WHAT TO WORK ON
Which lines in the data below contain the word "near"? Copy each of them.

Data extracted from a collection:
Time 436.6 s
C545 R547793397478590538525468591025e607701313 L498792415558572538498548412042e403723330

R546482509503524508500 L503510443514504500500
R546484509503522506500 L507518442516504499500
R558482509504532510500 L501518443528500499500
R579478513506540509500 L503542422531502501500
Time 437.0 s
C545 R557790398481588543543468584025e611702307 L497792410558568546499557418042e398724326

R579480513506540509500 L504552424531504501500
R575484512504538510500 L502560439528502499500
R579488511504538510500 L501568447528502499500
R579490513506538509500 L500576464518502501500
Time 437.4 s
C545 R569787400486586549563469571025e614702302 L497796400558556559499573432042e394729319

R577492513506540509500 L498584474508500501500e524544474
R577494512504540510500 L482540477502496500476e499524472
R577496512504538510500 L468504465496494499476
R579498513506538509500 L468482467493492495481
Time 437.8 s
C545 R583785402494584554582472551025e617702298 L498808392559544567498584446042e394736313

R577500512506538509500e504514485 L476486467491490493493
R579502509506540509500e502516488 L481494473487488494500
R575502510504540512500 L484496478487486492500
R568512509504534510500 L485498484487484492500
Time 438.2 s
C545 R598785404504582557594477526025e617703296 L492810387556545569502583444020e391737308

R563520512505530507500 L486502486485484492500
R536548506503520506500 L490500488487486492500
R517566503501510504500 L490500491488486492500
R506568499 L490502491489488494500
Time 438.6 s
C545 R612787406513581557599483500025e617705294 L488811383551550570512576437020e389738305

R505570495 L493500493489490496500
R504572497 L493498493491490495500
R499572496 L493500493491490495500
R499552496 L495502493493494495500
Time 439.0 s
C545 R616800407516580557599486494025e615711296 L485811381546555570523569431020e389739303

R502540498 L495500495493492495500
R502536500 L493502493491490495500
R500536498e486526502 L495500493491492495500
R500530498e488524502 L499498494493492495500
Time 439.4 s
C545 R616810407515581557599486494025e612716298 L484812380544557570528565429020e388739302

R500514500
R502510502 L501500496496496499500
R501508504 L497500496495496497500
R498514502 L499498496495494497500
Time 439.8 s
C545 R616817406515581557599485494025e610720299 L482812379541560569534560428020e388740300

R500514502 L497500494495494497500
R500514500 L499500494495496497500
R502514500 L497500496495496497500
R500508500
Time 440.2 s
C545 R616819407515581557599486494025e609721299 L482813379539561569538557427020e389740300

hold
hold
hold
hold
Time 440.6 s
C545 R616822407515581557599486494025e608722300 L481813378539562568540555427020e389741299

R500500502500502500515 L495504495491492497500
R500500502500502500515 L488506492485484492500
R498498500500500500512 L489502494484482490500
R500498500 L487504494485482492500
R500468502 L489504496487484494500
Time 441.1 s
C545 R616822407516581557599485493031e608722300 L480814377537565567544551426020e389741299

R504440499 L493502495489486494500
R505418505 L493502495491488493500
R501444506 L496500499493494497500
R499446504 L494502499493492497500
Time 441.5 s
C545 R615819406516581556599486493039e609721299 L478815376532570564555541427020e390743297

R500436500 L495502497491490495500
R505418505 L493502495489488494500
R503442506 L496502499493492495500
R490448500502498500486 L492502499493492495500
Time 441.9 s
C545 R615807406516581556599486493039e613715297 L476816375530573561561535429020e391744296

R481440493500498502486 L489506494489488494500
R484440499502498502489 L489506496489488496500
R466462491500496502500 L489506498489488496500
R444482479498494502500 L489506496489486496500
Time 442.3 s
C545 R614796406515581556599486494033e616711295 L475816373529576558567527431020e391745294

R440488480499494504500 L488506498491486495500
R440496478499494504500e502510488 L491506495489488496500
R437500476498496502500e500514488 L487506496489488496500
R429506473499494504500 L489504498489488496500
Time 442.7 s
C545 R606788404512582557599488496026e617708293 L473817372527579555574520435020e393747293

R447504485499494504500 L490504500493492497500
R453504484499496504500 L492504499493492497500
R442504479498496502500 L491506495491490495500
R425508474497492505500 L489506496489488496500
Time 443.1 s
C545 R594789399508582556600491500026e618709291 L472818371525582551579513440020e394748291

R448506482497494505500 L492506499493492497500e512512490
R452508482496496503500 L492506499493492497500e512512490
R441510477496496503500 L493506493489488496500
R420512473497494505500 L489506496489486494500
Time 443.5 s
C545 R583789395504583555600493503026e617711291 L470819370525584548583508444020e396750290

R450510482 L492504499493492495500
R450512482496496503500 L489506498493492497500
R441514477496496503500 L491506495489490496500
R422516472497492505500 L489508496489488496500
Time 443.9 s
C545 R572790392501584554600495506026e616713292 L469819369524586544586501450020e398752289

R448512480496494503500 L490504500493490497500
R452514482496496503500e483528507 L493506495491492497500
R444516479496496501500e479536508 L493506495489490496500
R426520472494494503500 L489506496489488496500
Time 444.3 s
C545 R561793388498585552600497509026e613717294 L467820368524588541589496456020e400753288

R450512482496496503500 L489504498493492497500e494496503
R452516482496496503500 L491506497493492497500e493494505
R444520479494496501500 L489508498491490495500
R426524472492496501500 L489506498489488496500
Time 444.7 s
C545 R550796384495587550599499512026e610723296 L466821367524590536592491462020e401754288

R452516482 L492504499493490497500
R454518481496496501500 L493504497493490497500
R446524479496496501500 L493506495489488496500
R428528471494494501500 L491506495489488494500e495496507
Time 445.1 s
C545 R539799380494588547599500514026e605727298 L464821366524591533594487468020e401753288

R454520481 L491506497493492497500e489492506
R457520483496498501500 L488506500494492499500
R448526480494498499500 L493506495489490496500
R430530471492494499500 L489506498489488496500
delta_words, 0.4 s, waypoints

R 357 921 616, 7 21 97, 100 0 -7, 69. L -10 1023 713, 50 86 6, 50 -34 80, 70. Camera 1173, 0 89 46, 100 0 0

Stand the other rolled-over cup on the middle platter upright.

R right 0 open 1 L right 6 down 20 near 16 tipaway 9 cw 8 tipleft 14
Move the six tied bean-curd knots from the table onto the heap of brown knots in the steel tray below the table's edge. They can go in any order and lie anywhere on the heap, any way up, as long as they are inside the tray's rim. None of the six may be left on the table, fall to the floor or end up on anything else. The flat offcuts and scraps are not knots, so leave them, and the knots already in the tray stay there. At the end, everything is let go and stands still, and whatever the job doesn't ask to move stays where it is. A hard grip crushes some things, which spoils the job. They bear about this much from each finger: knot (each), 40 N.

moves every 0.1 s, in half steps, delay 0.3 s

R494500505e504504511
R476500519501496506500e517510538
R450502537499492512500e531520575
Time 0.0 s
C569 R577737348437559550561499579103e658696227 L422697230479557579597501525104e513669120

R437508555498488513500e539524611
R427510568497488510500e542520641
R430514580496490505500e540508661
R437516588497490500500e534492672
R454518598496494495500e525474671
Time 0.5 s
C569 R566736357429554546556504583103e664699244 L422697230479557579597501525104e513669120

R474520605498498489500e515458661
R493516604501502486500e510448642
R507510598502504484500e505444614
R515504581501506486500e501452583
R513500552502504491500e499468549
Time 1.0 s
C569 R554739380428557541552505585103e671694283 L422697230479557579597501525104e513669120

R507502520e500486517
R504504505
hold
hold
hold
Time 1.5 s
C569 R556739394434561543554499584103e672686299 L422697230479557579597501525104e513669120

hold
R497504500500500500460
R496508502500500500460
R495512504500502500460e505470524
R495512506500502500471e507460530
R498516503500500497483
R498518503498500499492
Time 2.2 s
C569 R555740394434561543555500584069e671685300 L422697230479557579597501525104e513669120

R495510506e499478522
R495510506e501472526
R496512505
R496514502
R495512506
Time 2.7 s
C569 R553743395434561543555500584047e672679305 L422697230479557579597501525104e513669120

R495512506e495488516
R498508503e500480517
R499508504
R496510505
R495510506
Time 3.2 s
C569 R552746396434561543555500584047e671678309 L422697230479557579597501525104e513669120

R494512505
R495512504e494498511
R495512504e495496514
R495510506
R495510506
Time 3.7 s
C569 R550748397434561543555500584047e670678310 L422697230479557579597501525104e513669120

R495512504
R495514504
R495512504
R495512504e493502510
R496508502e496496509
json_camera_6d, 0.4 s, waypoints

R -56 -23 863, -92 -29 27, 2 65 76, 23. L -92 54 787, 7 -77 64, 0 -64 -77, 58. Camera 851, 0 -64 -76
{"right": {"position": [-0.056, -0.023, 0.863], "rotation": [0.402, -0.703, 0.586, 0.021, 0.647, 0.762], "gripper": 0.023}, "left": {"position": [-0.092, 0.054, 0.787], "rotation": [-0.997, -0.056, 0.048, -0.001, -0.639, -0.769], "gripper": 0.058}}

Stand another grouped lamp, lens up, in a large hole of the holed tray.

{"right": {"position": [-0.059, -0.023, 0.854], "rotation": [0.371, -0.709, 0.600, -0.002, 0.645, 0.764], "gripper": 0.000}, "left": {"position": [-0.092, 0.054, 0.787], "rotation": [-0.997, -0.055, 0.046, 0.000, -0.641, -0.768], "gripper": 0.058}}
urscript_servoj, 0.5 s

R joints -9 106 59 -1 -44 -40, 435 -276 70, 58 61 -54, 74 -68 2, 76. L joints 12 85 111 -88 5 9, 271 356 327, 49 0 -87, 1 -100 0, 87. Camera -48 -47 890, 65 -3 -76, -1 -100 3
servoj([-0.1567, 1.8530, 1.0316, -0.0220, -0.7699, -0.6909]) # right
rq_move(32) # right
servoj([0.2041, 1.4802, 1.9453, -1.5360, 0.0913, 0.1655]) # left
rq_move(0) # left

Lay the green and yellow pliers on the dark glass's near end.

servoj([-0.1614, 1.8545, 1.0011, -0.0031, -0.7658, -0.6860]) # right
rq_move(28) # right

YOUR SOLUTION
R right 0 open 1 L right 6 down 20 near 16 tipaway 9 cw 8 tipleft 14
Lay the green and yellow pliers on the dark glass's near end.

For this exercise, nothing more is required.